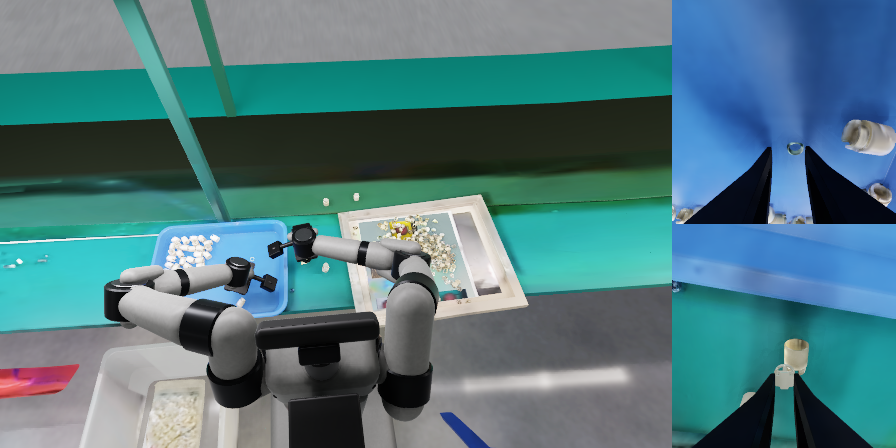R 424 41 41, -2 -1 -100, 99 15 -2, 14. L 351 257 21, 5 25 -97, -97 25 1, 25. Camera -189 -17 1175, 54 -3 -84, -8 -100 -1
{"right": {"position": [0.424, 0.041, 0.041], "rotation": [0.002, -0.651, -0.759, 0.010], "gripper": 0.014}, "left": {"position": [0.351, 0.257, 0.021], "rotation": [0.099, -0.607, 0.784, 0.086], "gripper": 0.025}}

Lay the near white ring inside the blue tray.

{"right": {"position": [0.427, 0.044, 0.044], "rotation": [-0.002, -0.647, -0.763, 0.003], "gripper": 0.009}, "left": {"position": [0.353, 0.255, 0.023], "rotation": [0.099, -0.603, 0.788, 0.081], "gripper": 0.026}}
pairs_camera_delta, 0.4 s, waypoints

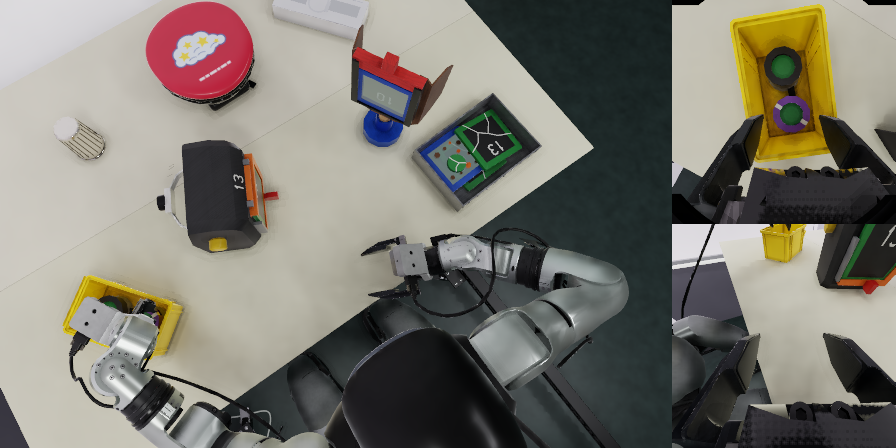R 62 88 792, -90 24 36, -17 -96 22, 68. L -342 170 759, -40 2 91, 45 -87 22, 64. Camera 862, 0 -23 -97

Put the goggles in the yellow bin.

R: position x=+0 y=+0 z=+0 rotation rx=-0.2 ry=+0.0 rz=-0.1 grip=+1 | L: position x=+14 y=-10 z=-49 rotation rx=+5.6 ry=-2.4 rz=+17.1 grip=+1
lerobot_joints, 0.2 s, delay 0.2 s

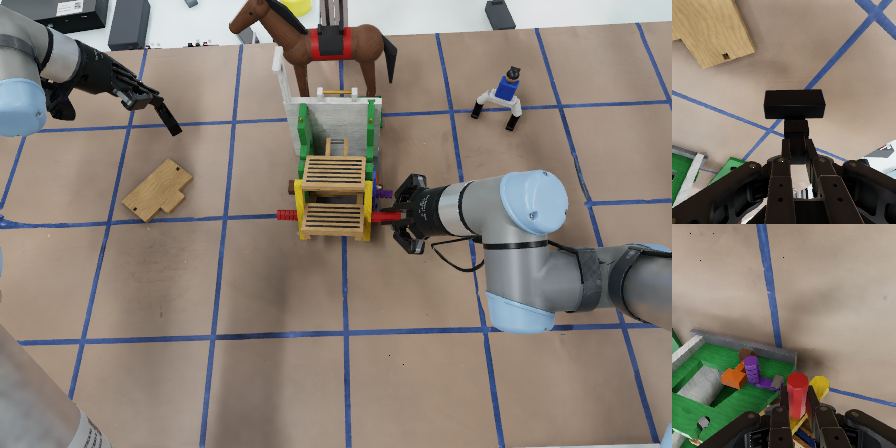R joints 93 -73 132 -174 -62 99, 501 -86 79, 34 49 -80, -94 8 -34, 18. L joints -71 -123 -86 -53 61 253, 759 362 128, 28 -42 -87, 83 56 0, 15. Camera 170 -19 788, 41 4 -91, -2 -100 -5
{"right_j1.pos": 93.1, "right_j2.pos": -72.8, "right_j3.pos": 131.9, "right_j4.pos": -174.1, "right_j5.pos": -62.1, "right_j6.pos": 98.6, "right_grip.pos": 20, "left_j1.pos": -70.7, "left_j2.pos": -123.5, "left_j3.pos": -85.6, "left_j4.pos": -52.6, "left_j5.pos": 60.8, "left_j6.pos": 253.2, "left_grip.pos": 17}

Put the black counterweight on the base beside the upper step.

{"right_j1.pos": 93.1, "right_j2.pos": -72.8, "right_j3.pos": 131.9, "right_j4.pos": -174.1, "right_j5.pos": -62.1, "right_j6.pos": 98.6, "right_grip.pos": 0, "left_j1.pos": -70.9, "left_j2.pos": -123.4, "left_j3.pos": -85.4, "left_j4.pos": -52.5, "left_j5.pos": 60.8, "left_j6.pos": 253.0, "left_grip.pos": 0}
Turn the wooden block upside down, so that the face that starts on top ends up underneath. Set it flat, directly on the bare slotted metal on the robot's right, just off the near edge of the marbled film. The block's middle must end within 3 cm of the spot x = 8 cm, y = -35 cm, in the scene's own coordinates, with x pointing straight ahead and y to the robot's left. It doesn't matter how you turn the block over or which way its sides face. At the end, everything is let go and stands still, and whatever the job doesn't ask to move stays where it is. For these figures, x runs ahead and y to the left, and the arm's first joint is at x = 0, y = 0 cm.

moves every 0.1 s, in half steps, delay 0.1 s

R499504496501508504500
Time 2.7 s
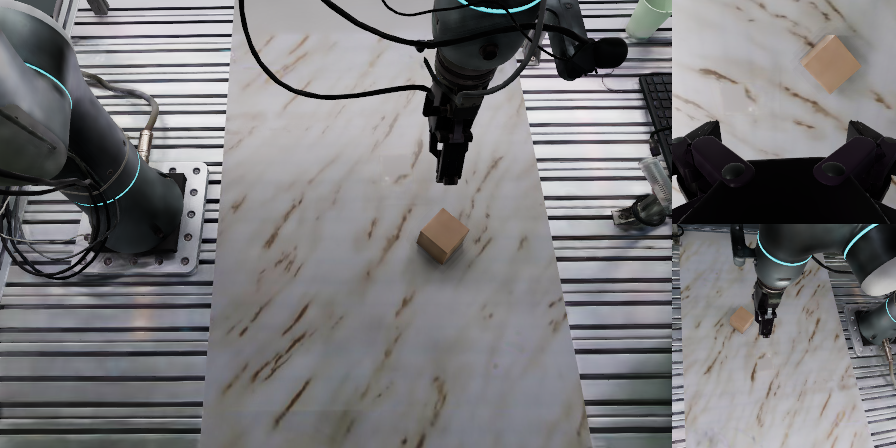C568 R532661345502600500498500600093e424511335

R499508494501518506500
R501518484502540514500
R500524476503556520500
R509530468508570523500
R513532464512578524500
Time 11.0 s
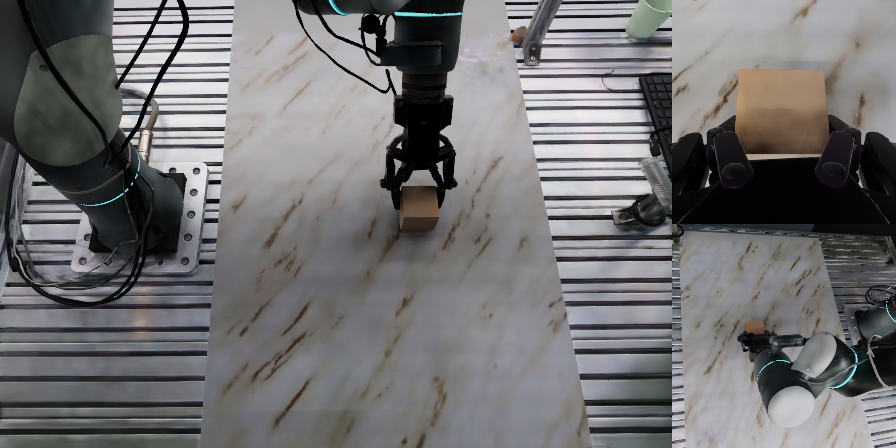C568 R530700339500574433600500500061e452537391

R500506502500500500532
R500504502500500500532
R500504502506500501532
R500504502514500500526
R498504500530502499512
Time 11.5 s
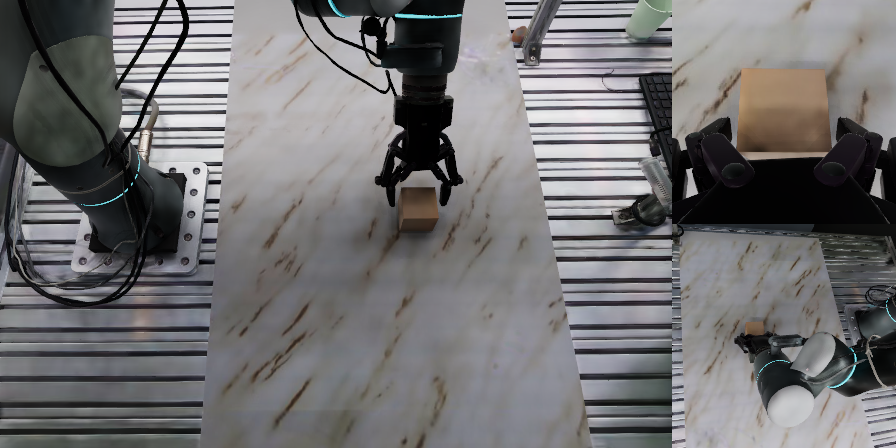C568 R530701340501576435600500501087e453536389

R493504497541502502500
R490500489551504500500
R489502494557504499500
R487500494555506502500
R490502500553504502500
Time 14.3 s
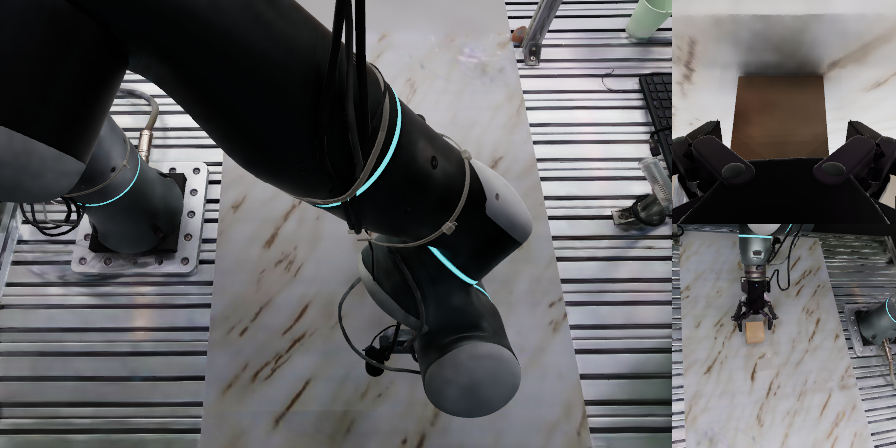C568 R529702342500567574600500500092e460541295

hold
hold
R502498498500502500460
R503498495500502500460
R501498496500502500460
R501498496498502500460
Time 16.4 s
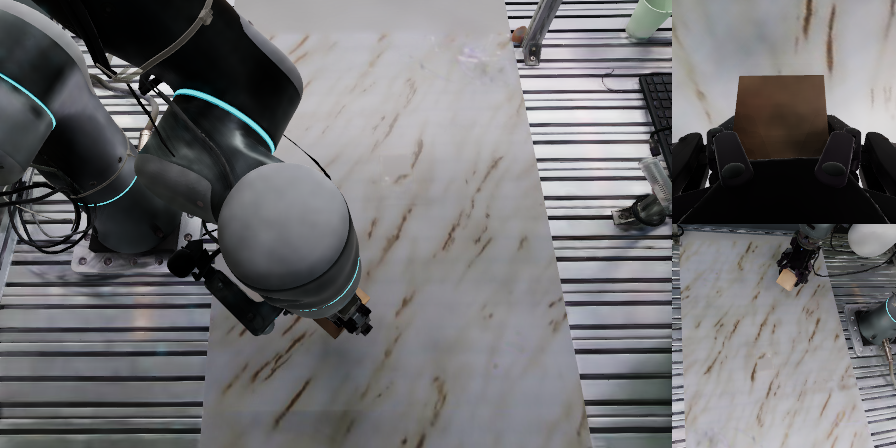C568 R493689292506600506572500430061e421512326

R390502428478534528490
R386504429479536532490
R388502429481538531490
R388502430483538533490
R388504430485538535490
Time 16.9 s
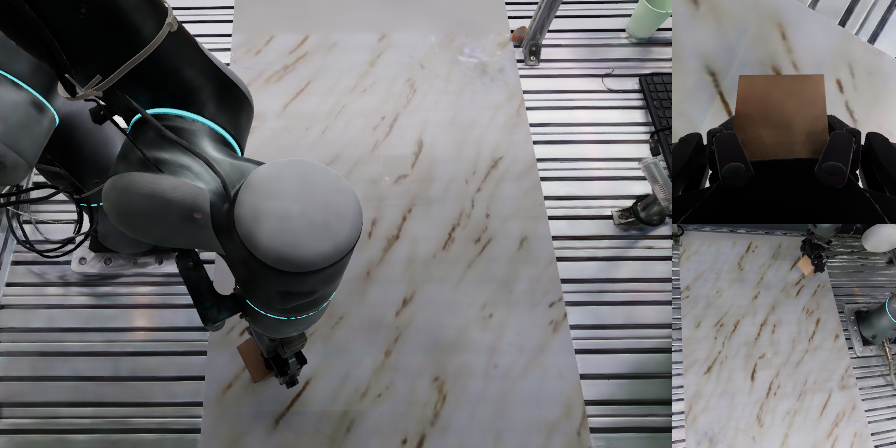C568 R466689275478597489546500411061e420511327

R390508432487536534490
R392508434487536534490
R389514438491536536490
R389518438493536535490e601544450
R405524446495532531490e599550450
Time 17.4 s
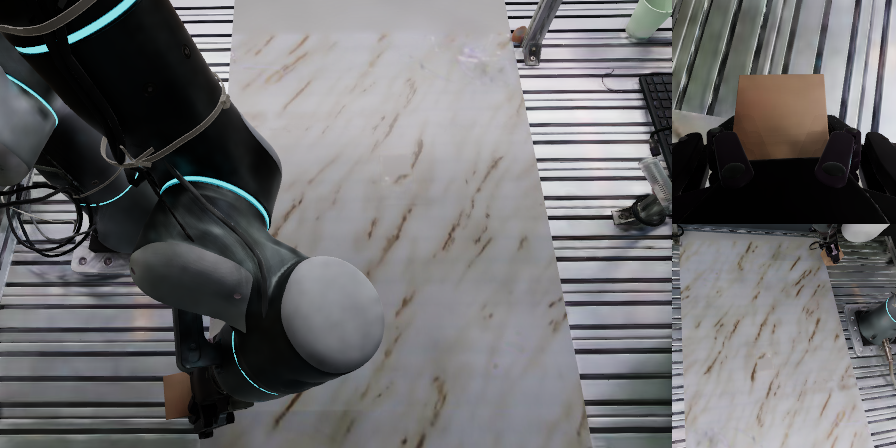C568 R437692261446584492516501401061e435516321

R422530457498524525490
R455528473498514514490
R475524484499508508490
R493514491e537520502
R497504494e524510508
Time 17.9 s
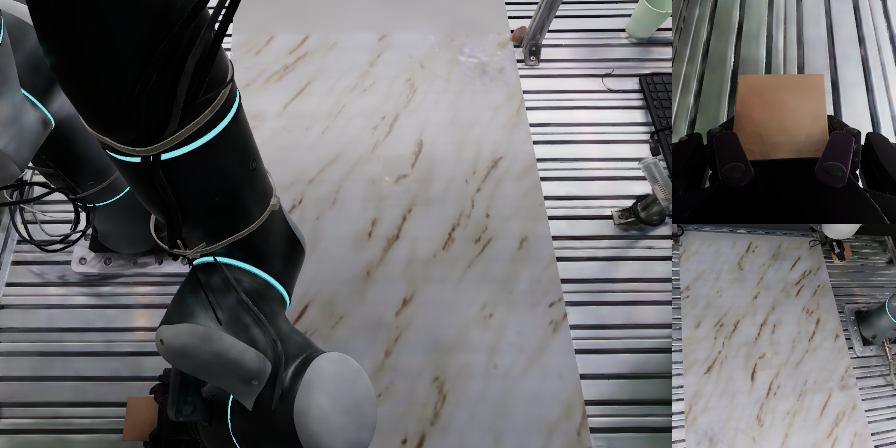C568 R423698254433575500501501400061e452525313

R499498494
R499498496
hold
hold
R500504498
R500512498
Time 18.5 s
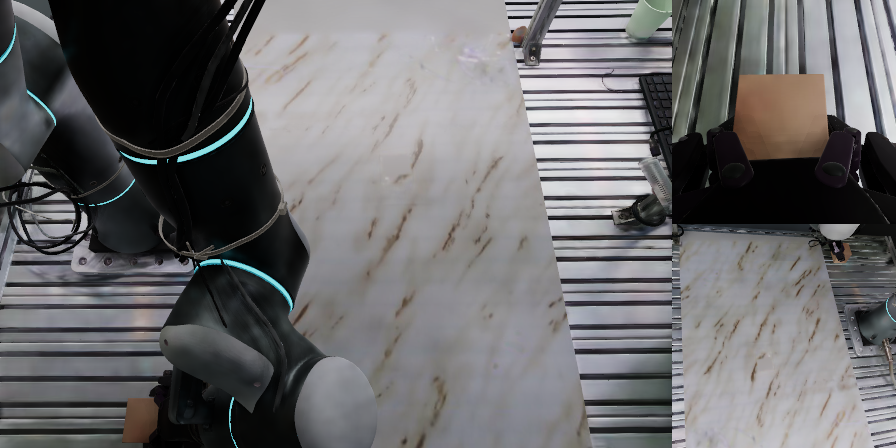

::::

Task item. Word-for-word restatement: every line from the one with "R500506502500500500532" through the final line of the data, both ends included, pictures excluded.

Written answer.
R500506502500500500532
R500504502500500500532
R500504502506500501532
R500504502514500500526
R498504500530502499512
Time 11.5 s
C568 R530701340501576435600500501087e453536389

R493504497541502502500
R490500489551504500500
R489502494557504499500
R487500494555506502500
R490502500553504502500
Time 14.3 s
C568 R529702342500567574600500500092e460541295

hold
hold
R502498498500502500460
R503498495500502500460
R501498496500502500460
R501498496498502500460
Time 16.4 s
C568 R493689292506600506572500430061e421512326

R390502428478534528490
R386504429479536532490
R388502429481538531490
R388502430483538533490
R388504430485538535490
Time 16.9 s
C568 R466689275478597489546500411061e420511327

R390508432487536534490
R392508434487536534490
R389514438491536536490
R389518438493536535490e601544450
R405524446495532531490e599550450
Time 17.4 s
C568 R437692261446584492516501401061e435516321

R422530457498524525490
R455528473498514514490
R475524484499508508490
R493514491e537520502
R497504494e524510508
Time 17.9 s
C568 R423698254433575500501501400061e452525313

R499498494
R499498496
hold
hold
R500504498
R500512498
Time 18.5 s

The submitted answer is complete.